Dance  therapy  lacks a common understanding  of words  that describe and interpret movement. Effective communication depends  upon  the comprehension of words for achieving patient-treatment goals. Effective teamwork emerges as members understand each other's roles and functions, as well as their different language systems.

While education has been regarded as an integral part of society for that past century, the field’s lexicon is relatively undeveloped. Much of this disconnect can be attributed to the number of stakeholders invested in defining eduction and its components, each of whom have differing and often times conflicting priorities. Education also suffers from its ubiquity, especially with regard to the fact that anything can effectively be described as learning or an educational lesson. Despite these hurdles, attempts to develop shared frameworks emerge constantly.

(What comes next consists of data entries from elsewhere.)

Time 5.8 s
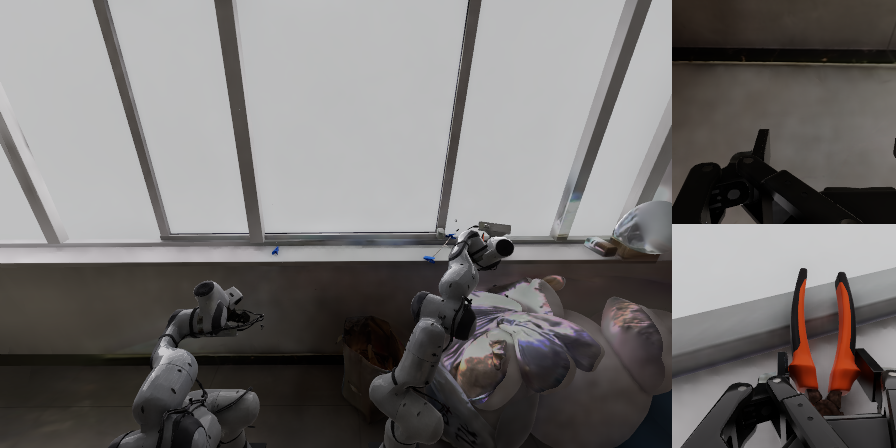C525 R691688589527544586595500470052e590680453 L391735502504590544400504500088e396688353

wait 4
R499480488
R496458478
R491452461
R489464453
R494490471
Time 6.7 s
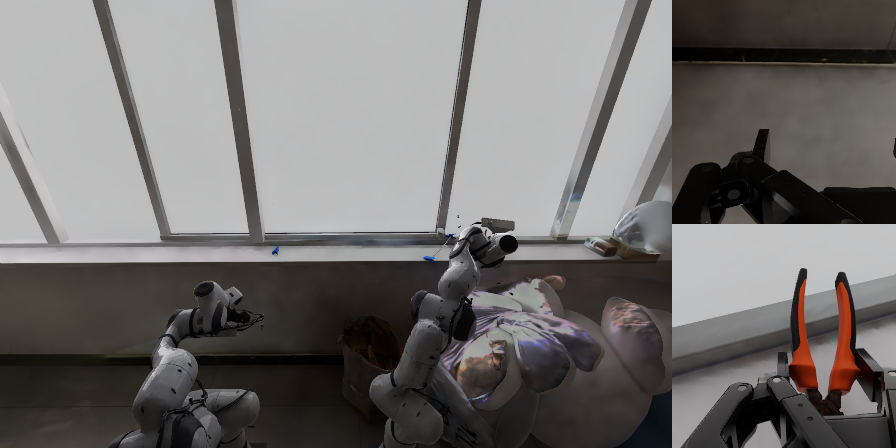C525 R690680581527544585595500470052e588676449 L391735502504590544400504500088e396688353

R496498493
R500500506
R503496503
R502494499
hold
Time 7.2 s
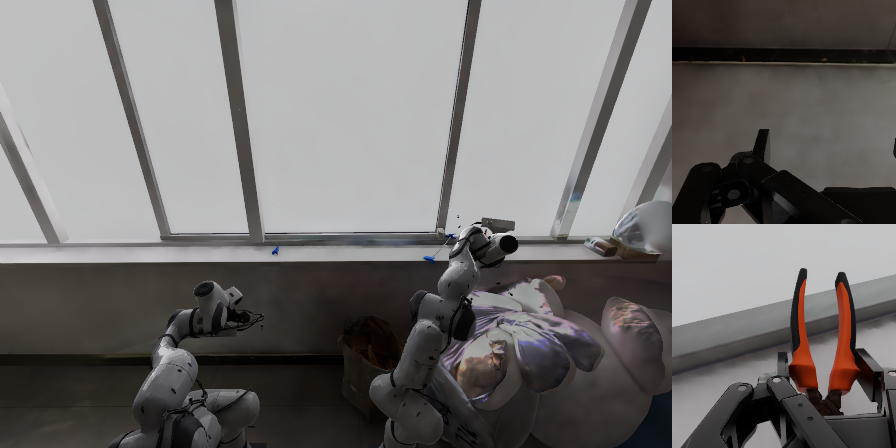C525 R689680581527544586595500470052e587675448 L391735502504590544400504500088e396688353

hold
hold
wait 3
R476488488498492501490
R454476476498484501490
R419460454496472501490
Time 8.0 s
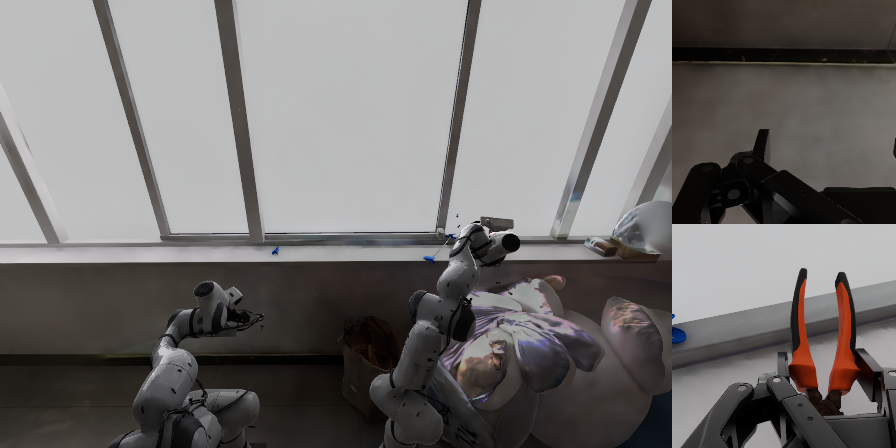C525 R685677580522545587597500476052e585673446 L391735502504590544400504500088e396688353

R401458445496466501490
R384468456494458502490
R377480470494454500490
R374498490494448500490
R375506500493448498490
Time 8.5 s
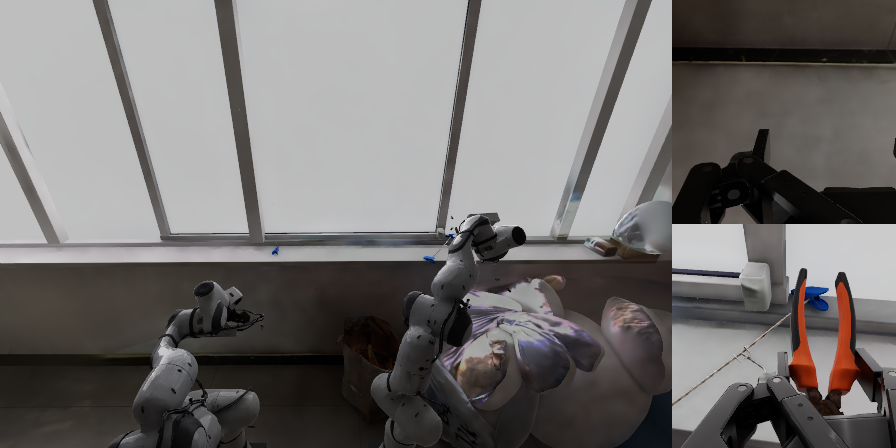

One example is New Jersey’s Professional Development Standards for Educators, which focuses on developing a common language for professional learning communities. This framework identifies issues like,

  • What is essential for students to know?
  • How will we know when they have learned it?
  • What interventions will we put in place when they don’t learn it?
  • What do teachers need to know and be able to do to support the student learning?
  • What professional learning must the team engage in for student learning?

and also attempts to define the criteria for what a professional learning community would look like. More informal communities are also springing up everywhere. A few weeks ago I attended the NY EdTech Meetup and met a number of people trying to understand the intersection of education and technology, the effective business strategies to meld them.

Two steps forward, few steps back

Professional learning communities while important still result in a piecemeal approach to identifying answers to these critical questions. Conversations across the social graph, including Twitter, blogs and other sources are also contributing to this dialogue in a decentralized way. For education to reach its next stage of reform and innovation, we must continue to germinate these homegrown discussions into a national and eventually global discussion. In doing so, we must also be willing to accept at the core that education itself is a multi-faceted concept that serves multiple roles in society and thus the language used needs to be sensitive to that.